Boris S. Kerner (born 1947) is a German physicist and civil engineer who created three phase traffic theory. The three phase traffic theory is the framework for the description of empirical vehicular traffic states in three traffic phases: (i) free traffic flow (F), (ii) synchronized traffic flow (S), and (iii) wide moving jam (J). The synchronized traffic flow and wide moving jam phases belong to congested traffic.

Kerner is an engineer and physicist. He was born in Moscow, Soviet Union in 1947 and graduated from the Moscow Technical University MIREA in 1972. Boris Kerner was received Ph.D. and Sc.D. (Doctor of Sciences) degrees in the Academy of Sciences of the Soviet Union, respectively, in 1979 and 1986. Between 1972 and 1992, his major interests include the physics of semiconductors, plasma and solid state physics. During this time, Boris Kerner together with V.V. Osipov developed a theory of Autosolitons – solitary intrinsic states, which form in a broad class of physical, chemical and biological dissipative systems.

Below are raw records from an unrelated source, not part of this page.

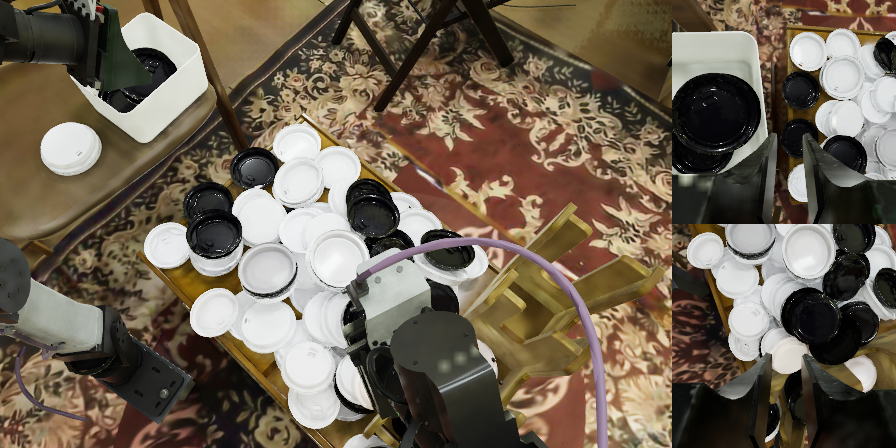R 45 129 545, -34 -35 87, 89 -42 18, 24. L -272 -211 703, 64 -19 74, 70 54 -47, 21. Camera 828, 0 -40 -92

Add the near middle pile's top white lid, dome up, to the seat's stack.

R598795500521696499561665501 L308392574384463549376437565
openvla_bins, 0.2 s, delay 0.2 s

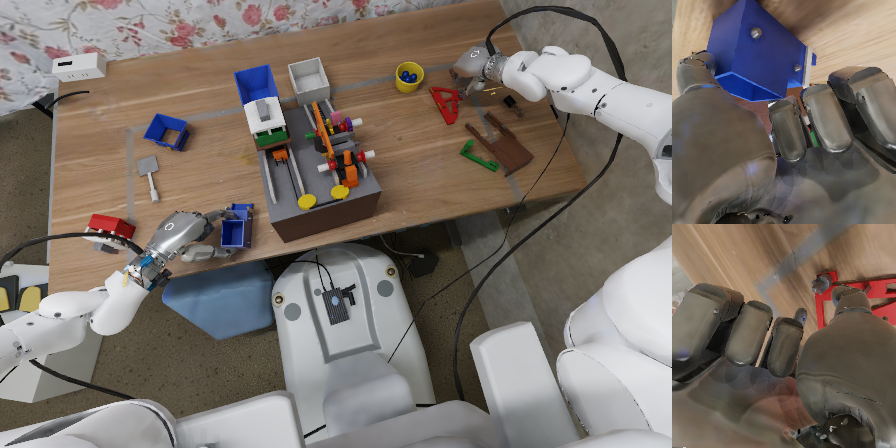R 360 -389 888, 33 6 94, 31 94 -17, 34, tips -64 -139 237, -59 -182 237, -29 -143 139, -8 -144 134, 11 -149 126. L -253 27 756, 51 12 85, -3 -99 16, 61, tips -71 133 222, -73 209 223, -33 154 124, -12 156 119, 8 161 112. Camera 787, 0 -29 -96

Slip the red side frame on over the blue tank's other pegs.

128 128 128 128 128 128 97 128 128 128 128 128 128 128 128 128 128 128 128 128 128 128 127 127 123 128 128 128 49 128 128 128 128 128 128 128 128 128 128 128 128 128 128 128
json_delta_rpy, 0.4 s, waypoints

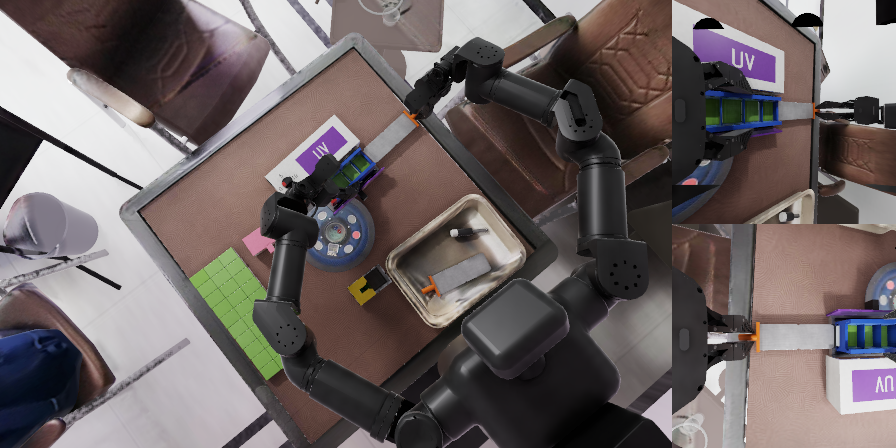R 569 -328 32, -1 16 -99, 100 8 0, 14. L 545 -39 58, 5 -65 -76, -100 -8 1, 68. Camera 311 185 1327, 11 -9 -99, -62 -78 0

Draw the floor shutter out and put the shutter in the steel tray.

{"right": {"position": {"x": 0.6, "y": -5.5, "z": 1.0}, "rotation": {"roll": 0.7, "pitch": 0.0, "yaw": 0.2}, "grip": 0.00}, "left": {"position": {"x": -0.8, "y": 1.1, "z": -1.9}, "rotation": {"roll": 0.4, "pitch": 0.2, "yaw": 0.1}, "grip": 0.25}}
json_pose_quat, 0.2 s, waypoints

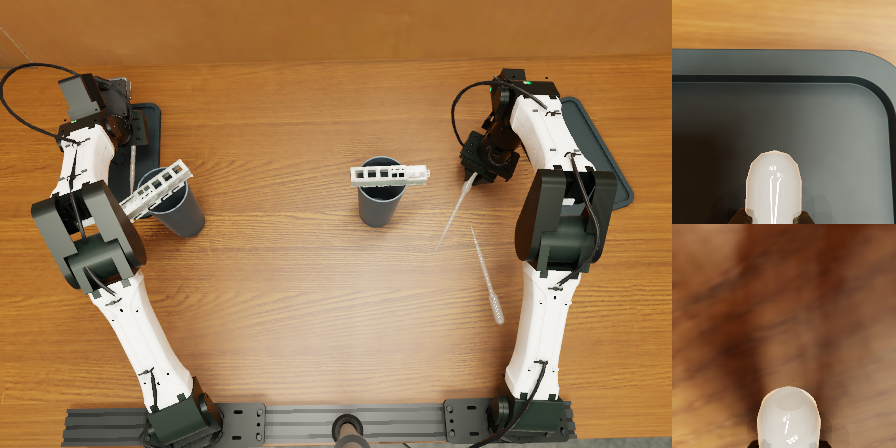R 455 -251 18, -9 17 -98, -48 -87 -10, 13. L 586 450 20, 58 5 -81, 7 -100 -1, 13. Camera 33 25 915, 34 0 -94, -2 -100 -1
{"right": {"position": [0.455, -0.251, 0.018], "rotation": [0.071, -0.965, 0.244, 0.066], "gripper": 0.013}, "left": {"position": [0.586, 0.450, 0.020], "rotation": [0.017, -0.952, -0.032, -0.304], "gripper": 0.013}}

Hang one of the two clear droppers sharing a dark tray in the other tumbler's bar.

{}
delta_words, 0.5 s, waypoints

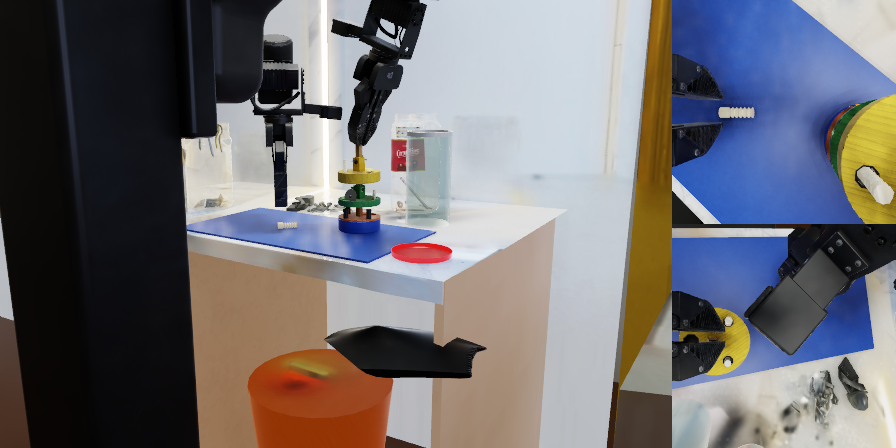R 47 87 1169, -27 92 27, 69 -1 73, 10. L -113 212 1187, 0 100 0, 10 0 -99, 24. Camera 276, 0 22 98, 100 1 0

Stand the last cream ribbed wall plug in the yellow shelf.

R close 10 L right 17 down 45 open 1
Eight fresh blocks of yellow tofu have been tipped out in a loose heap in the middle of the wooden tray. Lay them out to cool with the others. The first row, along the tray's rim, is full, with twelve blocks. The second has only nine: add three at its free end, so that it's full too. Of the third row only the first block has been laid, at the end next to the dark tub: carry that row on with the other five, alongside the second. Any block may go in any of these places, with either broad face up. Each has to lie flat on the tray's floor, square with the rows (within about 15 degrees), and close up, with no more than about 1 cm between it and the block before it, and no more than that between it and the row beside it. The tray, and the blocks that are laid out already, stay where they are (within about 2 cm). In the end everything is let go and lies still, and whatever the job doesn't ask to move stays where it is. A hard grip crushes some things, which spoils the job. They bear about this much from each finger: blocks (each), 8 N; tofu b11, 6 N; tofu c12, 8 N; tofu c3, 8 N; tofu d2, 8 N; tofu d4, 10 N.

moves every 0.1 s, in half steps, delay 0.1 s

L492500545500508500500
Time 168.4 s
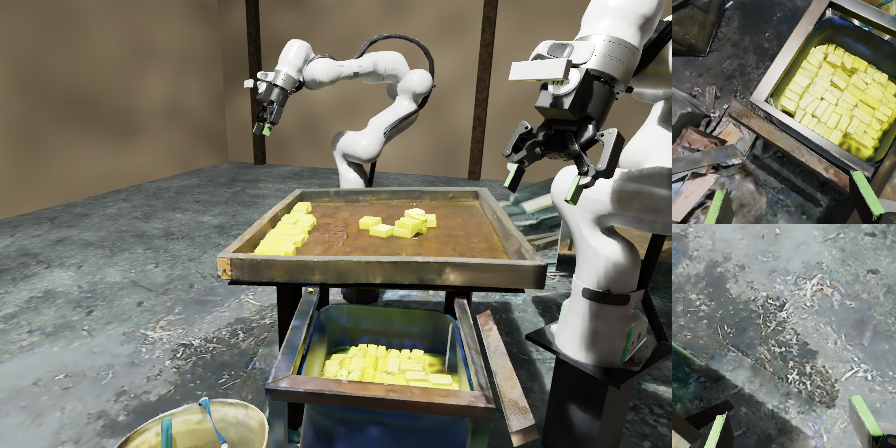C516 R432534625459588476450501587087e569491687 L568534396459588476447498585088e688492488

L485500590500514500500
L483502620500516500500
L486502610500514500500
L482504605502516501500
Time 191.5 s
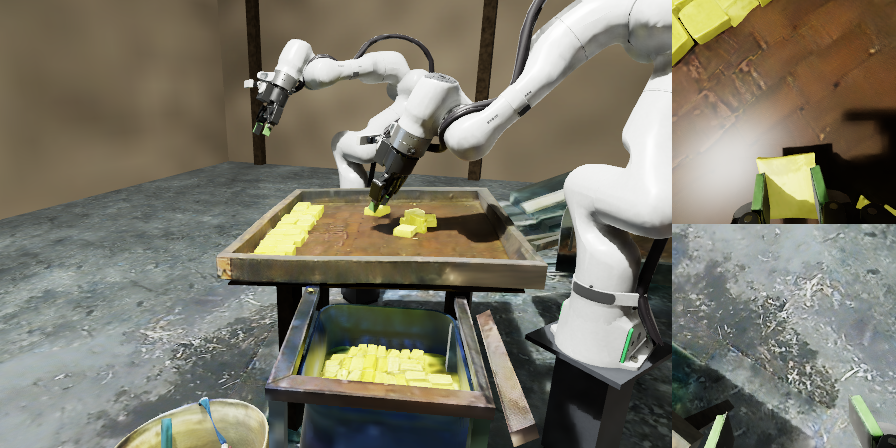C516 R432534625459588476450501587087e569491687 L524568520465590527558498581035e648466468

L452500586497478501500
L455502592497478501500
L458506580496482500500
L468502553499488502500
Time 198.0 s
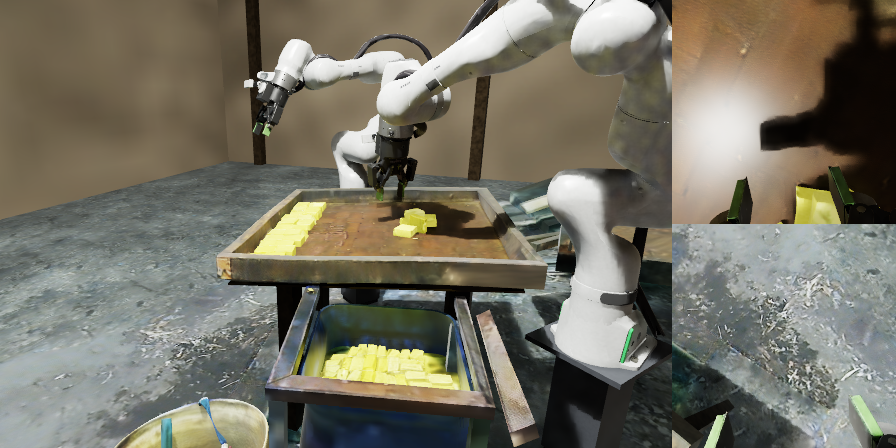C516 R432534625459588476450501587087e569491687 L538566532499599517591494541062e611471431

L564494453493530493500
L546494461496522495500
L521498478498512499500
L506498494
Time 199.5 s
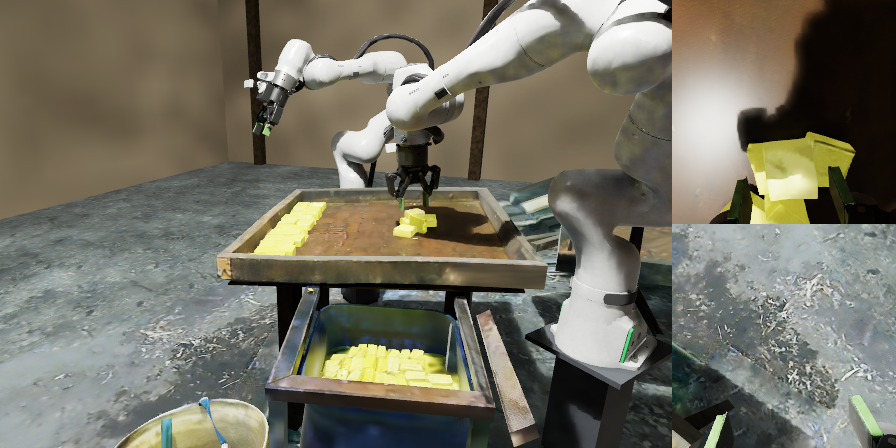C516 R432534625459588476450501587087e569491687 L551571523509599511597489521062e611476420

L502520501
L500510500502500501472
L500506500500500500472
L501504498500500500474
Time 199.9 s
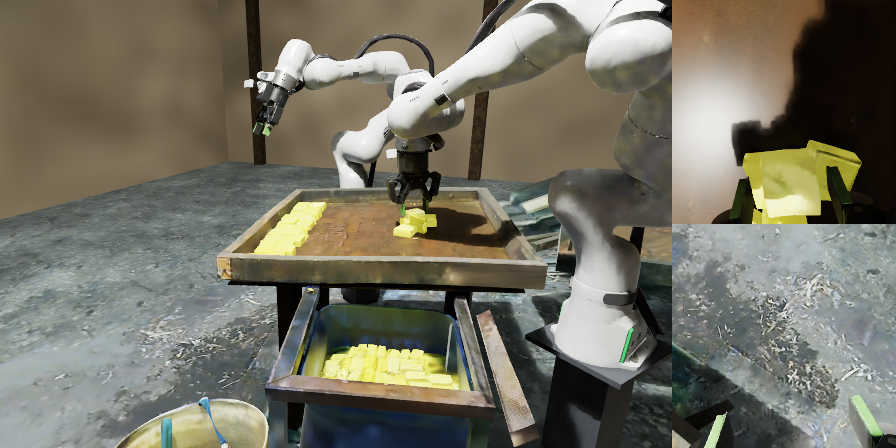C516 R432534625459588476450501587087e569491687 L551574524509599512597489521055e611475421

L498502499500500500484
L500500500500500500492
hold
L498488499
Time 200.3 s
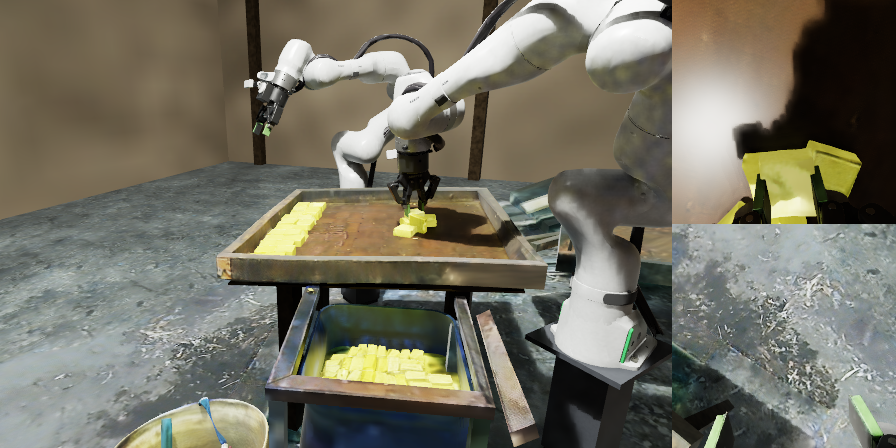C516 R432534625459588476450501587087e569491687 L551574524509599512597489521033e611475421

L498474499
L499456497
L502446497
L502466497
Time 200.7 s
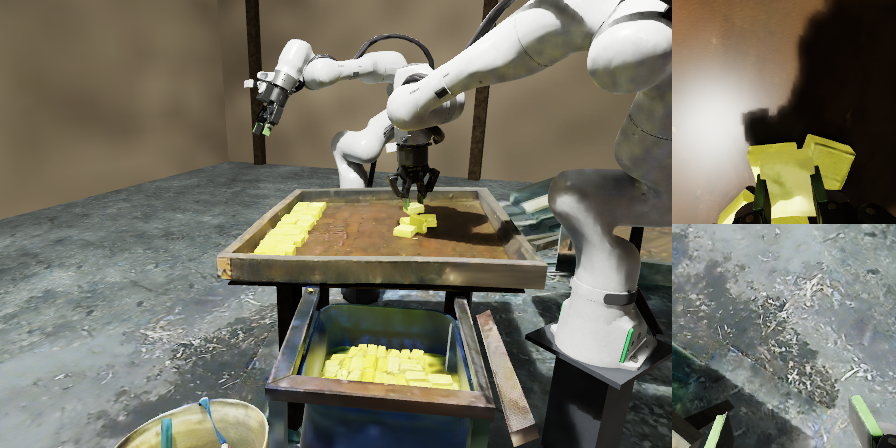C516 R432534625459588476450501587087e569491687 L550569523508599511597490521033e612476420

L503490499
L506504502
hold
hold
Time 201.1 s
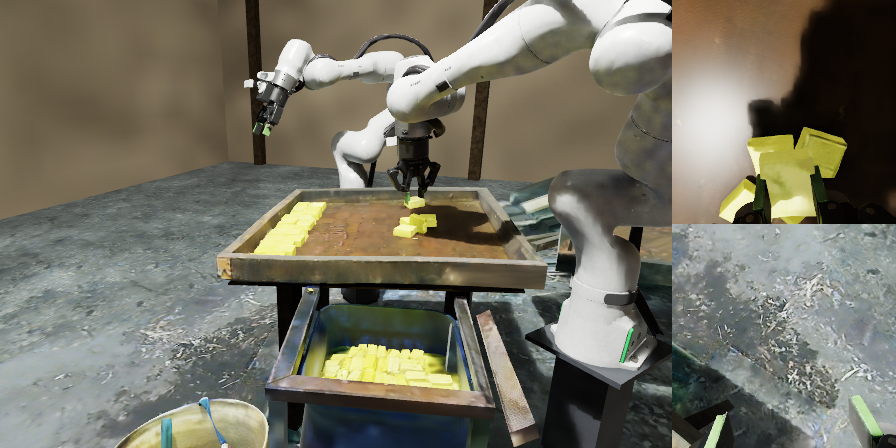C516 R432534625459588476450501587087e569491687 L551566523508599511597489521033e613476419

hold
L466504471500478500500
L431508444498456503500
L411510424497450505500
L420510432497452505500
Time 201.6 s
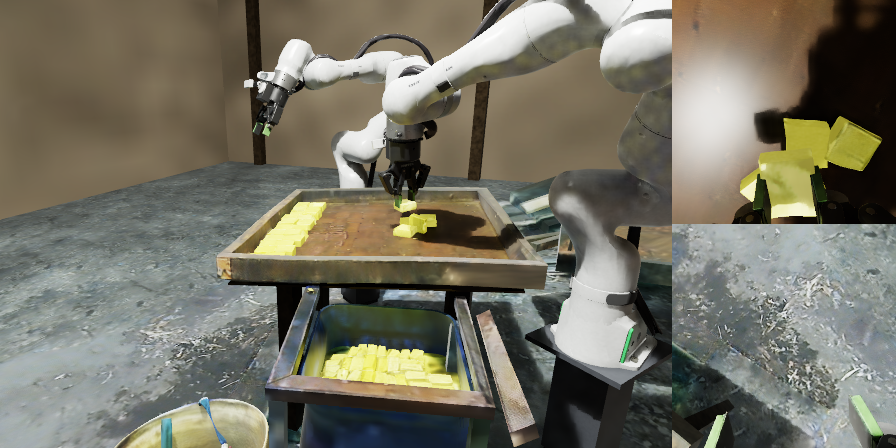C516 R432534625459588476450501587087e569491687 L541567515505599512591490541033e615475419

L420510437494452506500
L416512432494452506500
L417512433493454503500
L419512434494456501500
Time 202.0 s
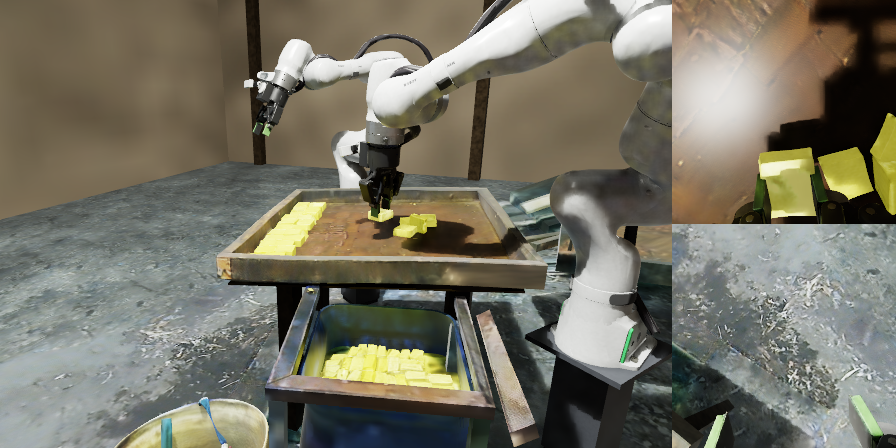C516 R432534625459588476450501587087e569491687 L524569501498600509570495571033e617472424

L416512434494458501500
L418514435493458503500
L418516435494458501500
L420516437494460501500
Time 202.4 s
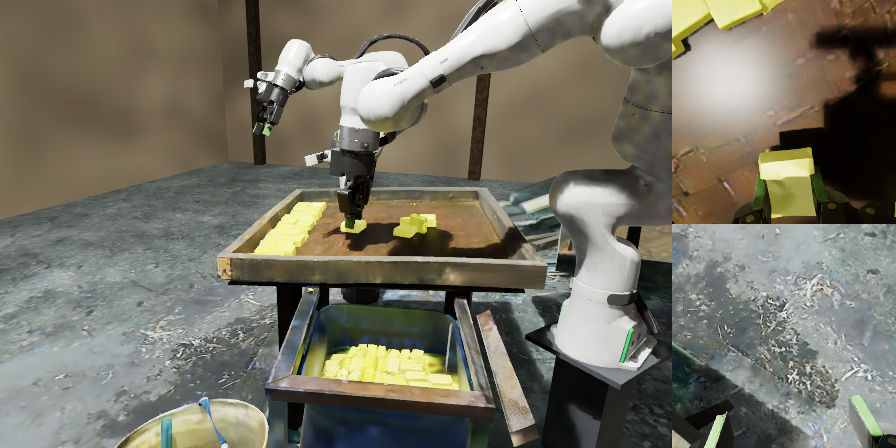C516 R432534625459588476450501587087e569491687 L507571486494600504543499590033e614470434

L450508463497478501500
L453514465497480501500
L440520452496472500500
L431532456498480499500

After emigration from Russia to Germany in 1992, Boris Kerner worked for the Daimler company in Stuttgart. His major interest since then was the understanding of vehicular traffic. Boris Kerner was awarded with Daimler Research Award 1994. The empirical nucleation nature of traffic breakdown at highway bottlenecks understood by Boris Kerner is the basis for Kerner's three phase traffic theory, which he introduced and developed in 1996–2002.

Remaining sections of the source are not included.